Dewar exhaled and relaxed. The clean sheet next to his skin was soft and silky, fine-woven expensive stuff, and the blankets over it were lofty, wispy, costly Ascolet highland goat’s-wool dyed brilliant blue. The featherbed cradled him. The bed hangings were pulled back, bits of red and blue patterning visible in their dark-grey folds. The sorcerer closed his eyes and thought of the flames of the fire, and he reached through them to the Fire, to the Well. Its heat washed over him; tired and weakened as he was, he had but poor control over it. But his command was sufficient to direct it to those parts of himself that ached and throbbed: ribs, arm, legs. The ribs would be easiest and soonest mended. He concentrated on them, hurrying his healing, strengthening and warming himself.

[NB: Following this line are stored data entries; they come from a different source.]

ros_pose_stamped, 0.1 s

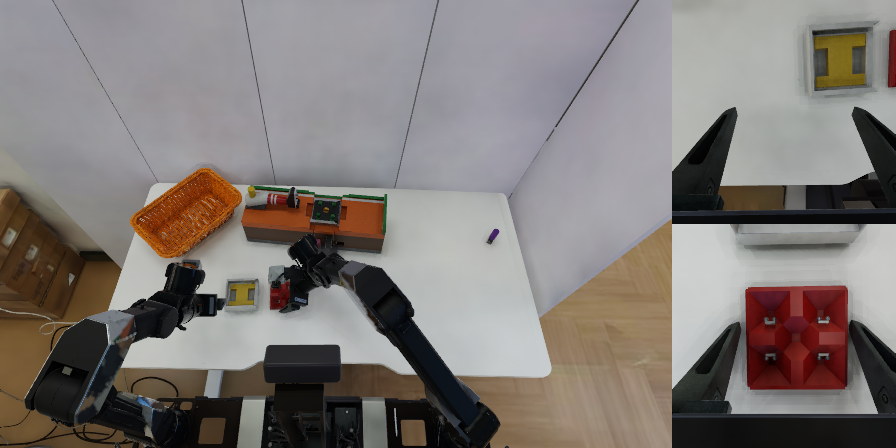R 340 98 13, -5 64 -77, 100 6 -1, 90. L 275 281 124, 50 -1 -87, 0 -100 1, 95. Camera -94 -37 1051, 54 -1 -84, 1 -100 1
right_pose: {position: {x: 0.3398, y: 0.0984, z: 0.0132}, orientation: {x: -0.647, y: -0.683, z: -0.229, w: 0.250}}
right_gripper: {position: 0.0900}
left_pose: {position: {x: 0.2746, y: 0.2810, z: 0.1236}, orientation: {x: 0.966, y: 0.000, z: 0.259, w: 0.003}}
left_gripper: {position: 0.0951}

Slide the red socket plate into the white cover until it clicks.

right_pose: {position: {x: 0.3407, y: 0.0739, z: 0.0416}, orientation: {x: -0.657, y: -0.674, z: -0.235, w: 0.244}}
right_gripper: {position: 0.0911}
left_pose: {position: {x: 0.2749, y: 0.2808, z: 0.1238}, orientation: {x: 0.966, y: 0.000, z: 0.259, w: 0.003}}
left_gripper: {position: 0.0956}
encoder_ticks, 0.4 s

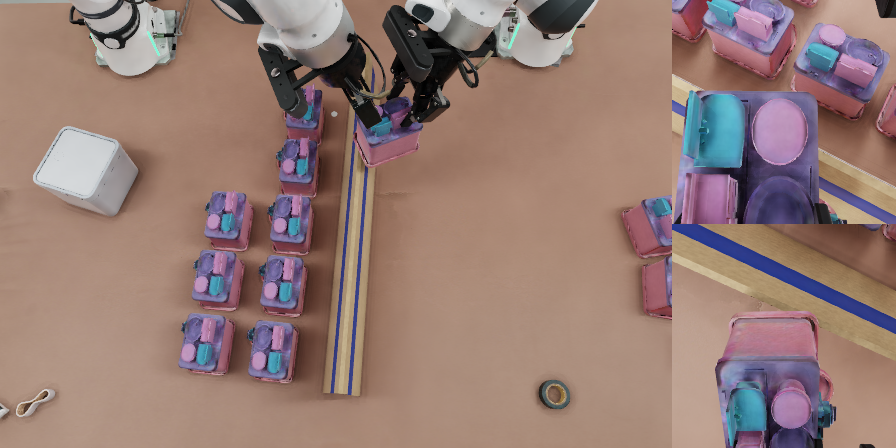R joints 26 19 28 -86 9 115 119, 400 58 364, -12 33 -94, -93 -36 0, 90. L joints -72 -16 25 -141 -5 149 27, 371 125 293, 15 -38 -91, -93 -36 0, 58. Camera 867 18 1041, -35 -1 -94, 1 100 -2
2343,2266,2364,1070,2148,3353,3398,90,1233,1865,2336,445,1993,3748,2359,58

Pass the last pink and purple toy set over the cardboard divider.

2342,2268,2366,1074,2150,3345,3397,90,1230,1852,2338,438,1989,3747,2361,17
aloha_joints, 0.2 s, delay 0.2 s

The woman returned with a tray on which bowls, spoons, cups, and a loaf of bread were dwarfed by a bottle of wine. Dewar, with plump tasselled pillows behind him, was able to sit up and eat slowly: dark, rich stew full of chunks of onion and venison, bread soaked in the broth, and red wine. He devoured four bowlfuls and all the bread save a heel the young woman ate, and then she tucked the blankets up around him and left him to sleep.